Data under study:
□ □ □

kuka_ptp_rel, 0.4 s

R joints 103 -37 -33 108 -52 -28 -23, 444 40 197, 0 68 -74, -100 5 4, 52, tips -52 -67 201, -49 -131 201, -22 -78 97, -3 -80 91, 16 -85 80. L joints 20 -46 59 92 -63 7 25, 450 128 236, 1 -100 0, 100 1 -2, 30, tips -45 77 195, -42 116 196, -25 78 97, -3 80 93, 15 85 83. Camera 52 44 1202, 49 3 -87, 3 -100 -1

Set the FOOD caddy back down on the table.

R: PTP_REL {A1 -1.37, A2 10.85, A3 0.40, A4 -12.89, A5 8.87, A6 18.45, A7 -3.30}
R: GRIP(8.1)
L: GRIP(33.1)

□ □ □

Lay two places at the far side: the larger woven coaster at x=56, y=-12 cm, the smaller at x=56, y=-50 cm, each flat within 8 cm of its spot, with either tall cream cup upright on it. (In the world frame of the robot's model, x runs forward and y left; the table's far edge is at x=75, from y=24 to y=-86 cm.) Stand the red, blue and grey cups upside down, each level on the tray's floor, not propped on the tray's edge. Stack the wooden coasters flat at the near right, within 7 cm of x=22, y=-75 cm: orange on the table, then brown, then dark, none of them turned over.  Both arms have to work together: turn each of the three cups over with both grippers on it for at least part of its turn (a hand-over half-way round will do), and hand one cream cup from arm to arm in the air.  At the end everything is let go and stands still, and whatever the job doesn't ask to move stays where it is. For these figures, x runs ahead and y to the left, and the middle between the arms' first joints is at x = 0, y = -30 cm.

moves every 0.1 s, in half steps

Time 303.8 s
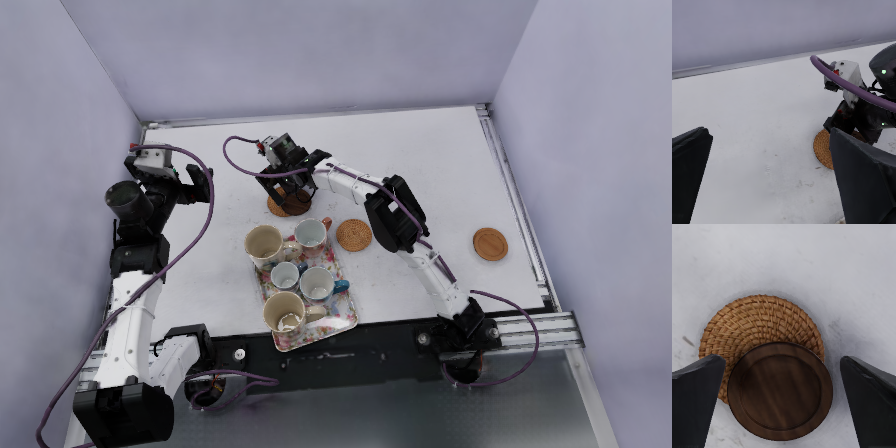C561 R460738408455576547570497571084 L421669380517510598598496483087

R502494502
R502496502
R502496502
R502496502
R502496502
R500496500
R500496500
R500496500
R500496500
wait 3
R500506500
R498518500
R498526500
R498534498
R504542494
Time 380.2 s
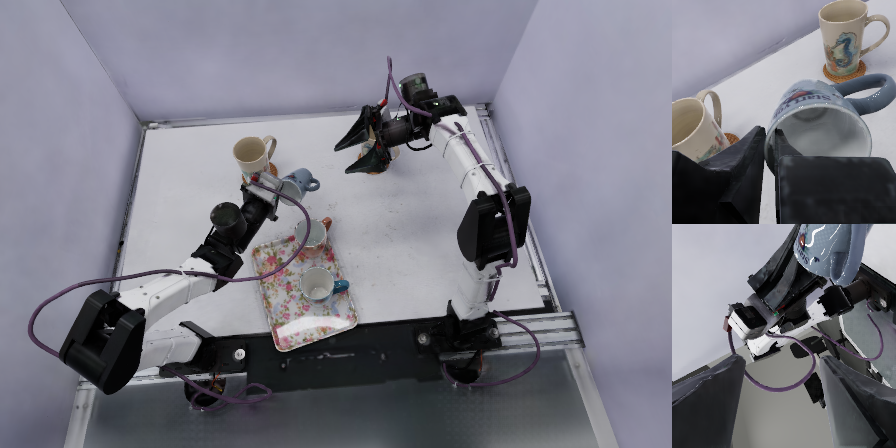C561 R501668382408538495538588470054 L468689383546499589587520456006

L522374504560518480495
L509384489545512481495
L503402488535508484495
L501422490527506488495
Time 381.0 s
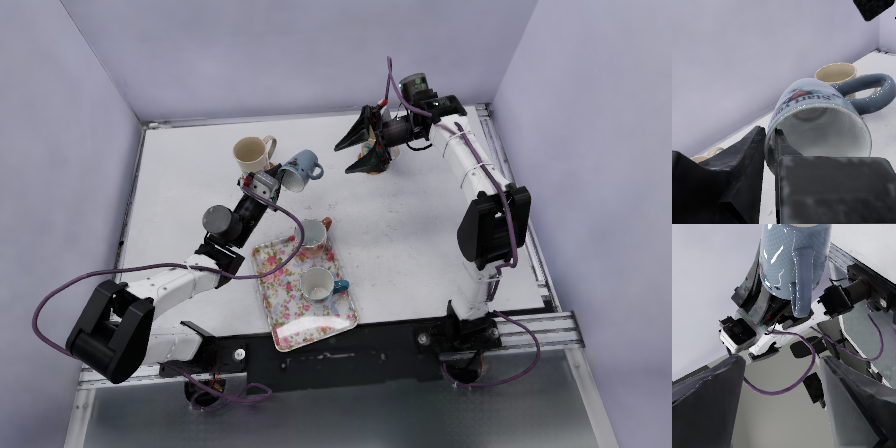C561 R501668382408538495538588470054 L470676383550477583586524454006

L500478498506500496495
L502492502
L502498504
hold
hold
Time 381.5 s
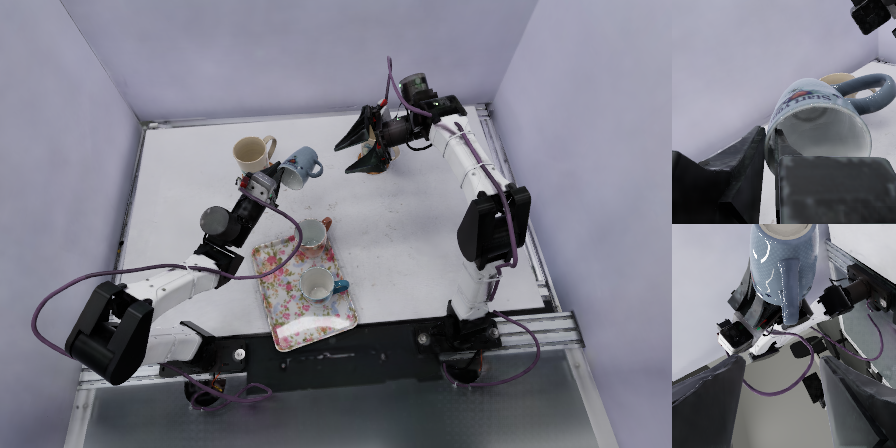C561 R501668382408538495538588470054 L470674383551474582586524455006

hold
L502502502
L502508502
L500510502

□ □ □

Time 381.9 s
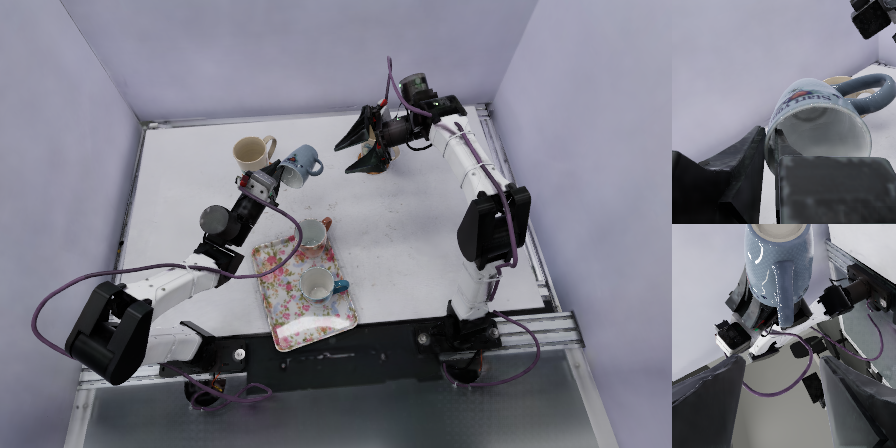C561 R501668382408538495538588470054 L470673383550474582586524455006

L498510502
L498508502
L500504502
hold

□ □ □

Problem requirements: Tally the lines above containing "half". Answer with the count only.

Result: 2